Fork me on GitHub
#architecture
<
2023-01-23
>
Samuel Ludwig19:01:16

I've recently watched a couple of James Trunk's talks, where he makes reference to/quickly introduces Griffin's procs. I find the idea behind them really interesting, and was sad to find that there doesn't seem to be anywhere that they go into further detail about how they work, including their (otherwise quite nice) blog. Would any Griffin members be willing to expand on anything about procs? I noticed in the talks there's a defproc macro/function being used, and I'm interested to know what that's doing behind the scenes, in addition to the purpose of that p/flatmap call (and other associated p/... utility functions I see used)

upvote 8
dominicm10:01:38

defproc is mostly a no-op at this point. It used to register the proc in a global var so we could do analysis but we've since ceased that.

2
dominicm10:01:21

p/flatmap is a transducer function that flattens the return value. It's a bit like mapcat, but also handles single maps and also nested sequences of maps. It's a bit fancier than it needs to be. Mostly we either return a single message or a sequence of them. Rarely do we return nested sequences.

thanks3 4
Samuel Ludwig18:01:47

I appreciate the reply! How strongly tied are the core of procs to your specific infrastructure? As in, are they general enough where you personally could use them in a separate side-project if you wanted to, or does the usefulness come from them being aware of your infrastructure? From how they're described, it sounds like they must know relatively little about the infrastructure, considering the Kafka->FoundationDB change was mentioned to not require much/any change with the procs themselves.
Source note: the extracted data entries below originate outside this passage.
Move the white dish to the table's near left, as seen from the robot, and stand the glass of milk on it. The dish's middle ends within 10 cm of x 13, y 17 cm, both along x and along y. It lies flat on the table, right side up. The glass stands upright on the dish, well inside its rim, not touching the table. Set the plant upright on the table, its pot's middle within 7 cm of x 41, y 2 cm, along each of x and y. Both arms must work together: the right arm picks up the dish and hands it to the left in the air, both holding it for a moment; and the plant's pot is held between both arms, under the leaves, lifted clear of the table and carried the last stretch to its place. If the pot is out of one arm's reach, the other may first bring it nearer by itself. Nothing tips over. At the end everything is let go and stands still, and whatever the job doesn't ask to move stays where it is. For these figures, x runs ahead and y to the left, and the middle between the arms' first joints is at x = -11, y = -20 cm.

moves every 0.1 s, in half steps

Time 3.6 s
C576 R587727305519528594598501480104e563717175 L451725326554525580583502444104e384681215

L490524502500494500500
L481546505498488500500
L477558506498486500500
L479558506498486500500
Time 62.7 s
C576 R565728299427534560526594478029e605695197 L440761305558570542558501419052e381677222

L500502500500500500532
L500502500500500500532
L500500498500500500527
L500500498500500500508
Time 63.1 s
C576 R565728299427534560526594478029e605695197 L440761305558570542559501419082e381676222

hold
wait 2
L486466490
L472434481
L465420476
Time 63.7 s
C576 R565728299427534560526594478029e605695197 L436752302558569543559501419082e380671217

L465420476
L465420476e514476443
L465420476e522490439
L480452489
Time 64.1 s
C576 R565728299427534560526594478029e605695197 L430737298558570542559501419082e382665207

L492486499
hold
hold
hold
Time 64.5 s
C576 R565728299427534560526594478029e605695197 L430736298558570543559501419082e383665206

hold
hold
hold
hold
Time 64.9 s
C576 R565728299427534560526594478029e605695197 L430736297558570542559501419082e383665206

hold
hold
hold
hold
In @U055RDVAV talks about them, it sounds like they almost act as autonomous workers: themselves listening for and responding to messages (I'm also curious about how these messages are propagated/accessed). Are the procs actually 'listening' themselves, or is there some kind of separate router magic in the middle? If the procs themselves are listening, this makes me think that the procs must be somehow aware of the environment around them (or at least, wherever these 'messages' exist), but its also mentioned that they're able to be tested simply with seqs (because they're transducers). Maybe the crux of this question here is "what is the mechanism that makes procs actually do work?" They sound like an idea I'd love to play with on a side-project

solf19:01:47

I’ve just watched part of one of the Griffin talks where they show procs, so I could be way off. I don’t think how procs are called is particularly interesting. It seems in production they listen to a queue for any message that they can handle, and in testing they can be just called as a normal clojure function with test data. The main takeaway for me is that procs are a very nice solution for writing complex business logic in a pure/functional way. Everybody likes pure functions, they are easy to test and reason about. But in any complex system there’s going to be IO stuff happening in the middle of most api calls (“fetch the user bank account” for example, in the case of Griffin). So they “physically” cut what is usually a single function into smaller pieces, the seams being those IO calls in the middle. Instead of having those functions do the IO calls themselves, they can now be “interleaved” with other procs via the same queue system, the result being 100% pure functions

dominicm19:01:39

They're not especially aware of our specific infrastructure. I could replicate the concept into a side project fairly trivially if I chose to. I'm not entirely sure what you mean by infrastructure though. As you say, they mostly just know about messages (which are data) and storage (which is swappable, but can be any database). They're not fully autonomous. The Kafka implementation would create a KafkaConsumer per proc iirc, so they seemed more autonomous. The FDB implementation works a bit more like a job queue, so there's a single listener which listens for a new message and then runs that message through all of the procs. As they're transducers, that's pretty much calling transduce repeatedly until nothing more happens.

dominicm19:01:57

Procs perform IO, they're not pure. But their IO is localised and access to a proc's state is mediated.

solf19:01:37

I see, so not quite pure, but still purer? I’m basing my reasoning off this example, where it seems than instead of having the “complex” IO calls of fetch-account and ledger/transact happening inside a proc itself, they are off-loaded to other procs via the queue system, without the original proc having to deal with any IO directly

dominicm20:01:41

Communication between procs is agnostic to the underlying queue mechanism (in memory, Kafka, or fdb). The constructor will require storage in most cases, but that storage could potentially be atom-based during dev, but backed by fdb in a release environment. We use a protocol based system for most procs.

dominicm20:01:38

Today I was working on allowing procs to ask for direct fdb access so we can start implementing more sophisticated storage operations than simple get/set. So that protocol isn't the whole picture. In the past you could ask for datomic, and it would use in-mem locally and datomic cloud in release.